2. Because when Women cease to be handsome, they study to be good. To maintain their Influence over Men, they supply the Diminution of Beauty by an Augmentation of Utility. They learn to do a 1000 Services small and great, and are the most tender and useful of all Friends when you are sick. Thus they continue amiable. And hence there is hardly such a thing to be found as an old Woman who is not a good Woman.
3. Because there is no hazard of Children, which irregularly produc’d may be attended with much Inconvenience.

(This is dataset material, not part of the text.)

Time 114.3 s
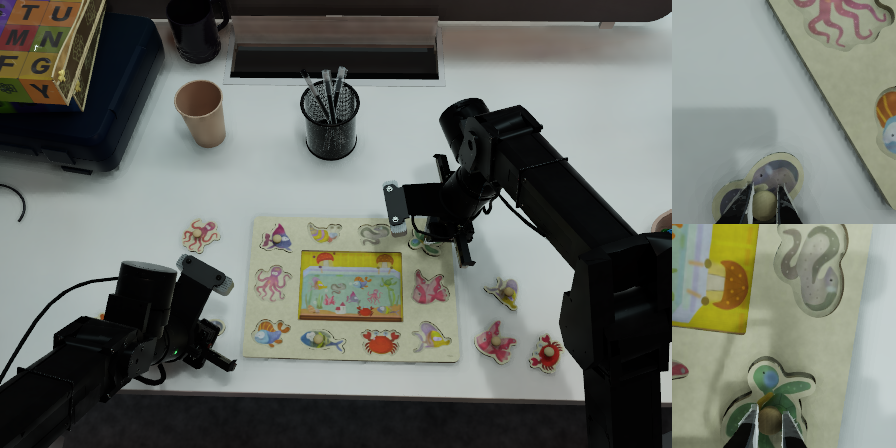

4. Because thro’ more Experience, they are more prudent and discreet in conducting an Intrigue to prevent Suspicion. The Commerce with them is therefore safer with regard to your Reputation. And with regard to theirs, if the Affair should happen to be known, considerate People might be rather inclin’d to excuse an old Woman who would kindly take care of a young Man, form his Manners by her good Counsels, and prevent his ruining his Health and Fortune among mercenary Prostitutes.
5. Because in every Animal that walks upright, the Deficiency of the Fluids that fill the Muscles appears first in the highest Part: The Face first grows lank and wrinkled; then the Neck; then the Breast and Arms; the lower Parts continuing to the last as plump as ever: So that covering all above with a Basket, and regarding only what is below the Girdle, it is impossible of two Women to know an old from a young one. And as in the dark all Cats are grey, the Pleasure of corporal Enjoyment with an old Woman is at least equal, and frequently superior, every Knack being by Practice capable of Improvement.
6. Because the Sin is less. The debauching a Virgin may be her Ruin, and make her for Life unhappy.
7. Because the Compunction is less. The having made a young Girl miserable may give you frequent bitter Reflections; none of which can attend the making an old Woman happy.
8. [thly and Lastly] They are so grateful!!

Thus much for my Paradox. But still I advise you to marry directly; being sincerely Your affectionate Friend.